In the comment of W1, regarding the Walker2d-Medium-Replay dataset, the Pearson correlation coefficient of HPL is equal to that of MR Pearson. However, the performance of HPL is significantly better than that of MR. Both methods use the same algorithm, IQL, for policy optimization, which makes the performance difference somewhat puzzling.
If time permits, it would be interesting to see the results in the MuJoCo environment for various segment lengths, $k=3$ or $k=10$ . This could lead to a work that makes better use of the hindsight information emphasized by the authors.

2024-12-02

Thanks for your reply and suggestions.

Regarding the Pearson coefficient, We hypothesize that it captures a general consistency between the learned reward and the ground truth. However, the final performance may deviate due to the sensitivity of the temporal difference learning process. Precisely quantifying the actual closeness between the learned reward and the ground truth is challenging, especially at the scale of the benchmarks used in our paper, as discussed in [1].
We conducted ablation studies for $k$ in the MuJoCo environment. We run 5 seeds for each configuration and each dataset, and the results are listed in the following table. Overall we found a similar trend to the tasks from MetaWorld: extending $k$ from 1 to 5 generally enhances performance until exceeding a certain threshold, after which the performance starts to fluctuate and decrease ( $k=10$ ). | k | 1 | 3 | 5 | 10 | |---|---|---|---|---| | hop-m-r | 76±16.5 | 73.6±12.6 | 83.0±14.4 | 78.9±22.5 | | hop-m-e | 90.6±8.8 | 98.3±13.8 | 104.0±7.7 | 103.8±11.5 | | walk-m-r | 56.4±7.9 | 65.5±6 | 64.1±8.9 | 56±11.4 | | walk-m-e | 93.6±10.6 | 108.9±0.3 | 108.9±0.5 | 95±12.1 |

[1] Joar Skalse, et al. STARC: A General Framework For Quantifying Differences Between Reward Functions. ICLR 2024.

审稿意见

评分: 5置信度: 32024-11-04

The paper introduces a new preference learning method that utilizes hindsight information. By incorporating future states into the reward through a VAE structure, HPL can generate more robust rewards and overcome the limitations of Markovian rewards.

优点

The paper introduces a framework for hindsight preference learning, with a practical implementation using a VAE architecture.
I think using the example of a gambling MDP greatly helps in understanding the motivation for using hindsight preference learning.
Experimental results support the effectiveness of HPL.

缺点

Although I understand the benefits of hindsight preference learning over Markovian rewards, the authors do not clearly position their paper within the broader research on non-Markovian rewards. As mentioned in the related work, both the Preference Transformer and Hindsight PRIOR assume non-Markovian rewards and consider the full trajectory when calculating rewards. Given this, why does the paper primarily motivate its approach as an improvement over Markovian rewards, despite the existence of several approaches that do not rely on this assumption?
For example, what is the fundamental difference between this paper and the Hindsight PRIOR paper, as Hindsight PRIOR considers “the importance of a state in a trajectory given that a future state was reached” [1]? Please clarify the novelty of this work in comparison to other hindsight-based PbRL papers.
The gambling example is very helpful in illustrating the motivation. However, I am concerned that in more stochastic settings, hindsight modeling may introduce noise and add excessive complexity. The ablation study on k, while focusing on a different message, seems to somewhat support this concern.

References

[1] Verma, M., & Metcalf, K. (2024). Hindsight PRIORs for Reward Learning from Human Preferences.

问题

Why do the segment encoder q, decoder p, and prior f all use the same notation, θ, for their parameters?
How does the distribution mismatch between Dp and Du cause problems, and how does HPL address this issue (through improved credit assignment) in the main benchmark experiments? Is there any analysis on these tasks other than the example of gambling MDP?

2024-11-22

Thank you for your valuable evaluations and suggestions.

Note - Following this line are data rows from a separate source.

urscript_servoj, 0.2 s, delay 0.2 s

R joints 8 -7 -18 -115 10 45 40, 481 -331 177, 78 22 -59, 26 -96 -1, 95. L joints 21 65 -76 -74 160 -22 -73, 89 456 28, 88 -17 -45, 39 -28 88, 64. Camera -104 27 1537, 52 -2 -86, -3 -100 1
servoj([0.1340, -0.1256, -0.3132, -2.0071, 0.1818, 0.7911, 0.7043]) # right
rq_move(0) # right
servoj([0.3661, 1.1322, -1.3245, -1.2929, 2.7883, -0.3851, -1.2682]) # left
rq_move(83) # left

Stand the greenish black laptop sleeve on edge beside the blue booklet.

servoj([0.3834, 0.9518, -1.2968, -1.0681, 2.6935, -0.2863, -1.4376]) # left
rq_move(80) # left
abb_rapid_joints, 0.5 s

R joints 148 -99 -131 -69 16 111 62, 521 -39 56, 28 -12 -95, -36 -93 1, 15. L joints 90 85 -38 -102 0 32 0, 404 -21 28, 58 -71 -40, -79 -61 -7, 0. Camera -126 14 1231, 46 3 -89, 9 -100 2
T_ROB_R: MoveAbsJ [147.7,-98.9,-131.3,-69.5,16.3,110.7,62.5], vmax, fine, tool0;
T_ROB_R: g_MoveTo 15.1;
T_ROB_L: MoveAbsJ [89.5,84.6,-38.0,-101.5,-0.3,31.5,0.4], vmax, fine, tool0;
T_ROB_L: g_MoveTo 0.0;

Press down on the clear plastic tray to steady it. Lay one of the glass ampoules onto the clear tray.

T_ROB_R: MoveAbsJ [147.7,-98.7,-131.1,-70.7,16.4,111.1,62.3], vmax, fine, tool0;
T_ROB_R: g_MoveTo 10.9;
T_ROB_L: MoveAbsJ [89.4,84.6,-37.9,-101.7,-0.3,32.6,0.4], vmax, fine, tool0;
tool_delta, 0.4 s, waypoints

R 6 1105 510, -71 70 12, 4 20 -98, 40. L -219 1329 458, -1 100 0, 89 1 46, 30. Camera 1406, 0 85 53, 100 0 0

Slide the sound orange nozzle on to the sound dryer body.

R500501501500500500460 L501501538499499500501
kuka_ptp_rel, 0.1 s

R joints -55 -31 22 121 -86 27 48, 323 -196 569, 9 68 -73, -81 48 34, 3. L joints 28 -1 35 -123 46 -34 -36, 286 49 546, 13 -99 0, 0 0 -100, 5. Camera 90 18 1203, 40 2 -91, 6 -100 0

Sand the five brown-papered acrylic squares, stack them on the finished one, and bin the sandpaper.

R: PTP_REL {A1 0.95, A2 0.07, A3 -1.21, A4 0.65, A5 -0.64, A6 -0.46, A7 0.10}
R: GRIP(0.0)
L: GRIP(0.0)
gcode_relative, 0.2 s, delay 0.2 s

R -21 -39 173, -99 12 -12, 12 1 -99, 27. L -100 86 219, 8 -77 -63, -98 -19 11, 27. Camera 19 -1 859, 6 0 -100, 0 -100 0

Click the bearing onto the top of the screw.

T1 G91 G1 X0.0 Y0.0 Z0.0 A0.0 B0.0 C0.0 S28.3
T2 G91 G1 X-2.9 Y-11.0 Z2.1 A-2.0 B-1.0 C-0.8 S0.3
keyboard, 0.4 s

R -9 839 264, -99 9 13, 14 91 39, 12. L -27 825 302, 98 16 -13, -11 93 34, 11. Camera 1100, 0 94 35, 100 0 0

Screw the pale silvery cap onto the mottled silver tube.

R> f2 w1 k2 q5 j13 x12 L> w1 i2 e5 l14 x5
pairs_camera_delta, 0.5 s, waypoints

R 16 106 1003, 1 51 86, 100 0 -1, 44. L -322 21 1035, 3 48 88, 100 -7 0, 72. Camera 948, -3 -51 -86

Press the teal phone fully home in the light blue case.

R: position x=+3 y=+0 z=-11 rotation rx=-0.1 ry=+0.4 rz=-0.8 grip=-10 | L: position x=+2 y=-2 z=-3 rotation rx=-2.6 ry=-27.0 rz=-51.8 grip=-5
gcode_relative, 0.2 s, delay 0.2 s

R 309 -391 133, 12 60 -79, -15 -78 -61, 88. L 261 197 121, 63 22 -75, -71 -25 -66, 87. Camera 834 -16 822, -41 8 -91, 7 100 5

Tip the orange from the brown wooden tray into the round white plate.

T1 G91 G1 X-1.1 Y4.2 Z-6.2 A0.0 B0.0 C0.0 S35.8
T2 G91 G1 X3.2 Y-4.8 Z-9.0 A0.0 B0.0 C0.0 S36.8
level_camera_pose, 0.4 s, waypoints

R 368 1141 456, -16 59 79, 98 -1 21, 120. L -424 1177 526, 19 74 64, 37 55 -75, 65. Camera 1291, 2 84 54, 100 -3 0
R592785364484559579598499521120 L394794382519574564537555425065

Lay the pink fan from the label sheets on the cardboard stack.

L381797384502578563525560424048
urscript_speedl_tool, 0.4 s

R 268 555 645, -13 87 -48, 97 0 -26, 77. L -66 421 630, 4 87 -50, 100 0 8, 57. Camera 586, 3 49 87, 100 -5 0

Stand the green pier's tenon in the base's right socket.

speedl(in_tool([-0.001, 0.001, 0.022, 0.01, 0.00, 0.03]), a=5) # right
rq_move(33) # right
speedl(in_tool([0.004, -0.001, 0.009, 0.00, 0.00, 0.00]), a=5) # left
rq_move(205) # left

W1: Positioning HPL within the research on non-Markovian rewards.

HPL still assumes the Markovian property, i.e. the ground truth reward only depends on the current state and action, rather than the history. Hindsight PRIOR also makes such an assumption, as it learns a reward model that takes the state and action as input (we mistakenly stated that Hindsight PRIOR uses non-Markovian rewards in the draft), while Preference Transformer employs non-Markovian rewards predicted by transformer layers. We think the primary challenge that HPL hopes to address is how to attribute rewards to individual state-action pairs when preferences are based on evaluating an entire trajectory. HPL does this by first assigning credits to conditional rewards and then marginalizing the conditions. Preference Transformer and Hindsight PRIOR, on the other hand, adjust the importance weights of each state-action pair using some attention scores. It is also applicable to extend HPL and learn non-Markovian rewards, by using RNNs to encode the history into an embedding $h_t$ and feeding this embedding to the VAE networks. The ELBO objective (Eq. 7) remains unchanged, similar to how previous works (e.g. PlaNet, Dreamer) train the RSSM models.
W2: Comparison to Hindsight PRIOR

Hindsight PRIOR hypothesizes that the attention scores between the last state (as queries) and the current state-action pair (as keys) can measure the importance weight and redistribute the rewards. This heuristic approach may be challenged in situations where the assumption may not hold, for example, when attention to the last state is irrelevant to the preference. HPL does not incorporate such heuristics into preference modeling. Instead, it considers a scenario where a trajectory is preferred not because the current state and action are good, but because the agent made rewarding decisions in subsequent steps. Future-conditional rewards can capture and separate the dependence on the future, and reflect the actual utility of the state-action pair. Similar motivations are also shared by literature on credit assignment, e.g. [1].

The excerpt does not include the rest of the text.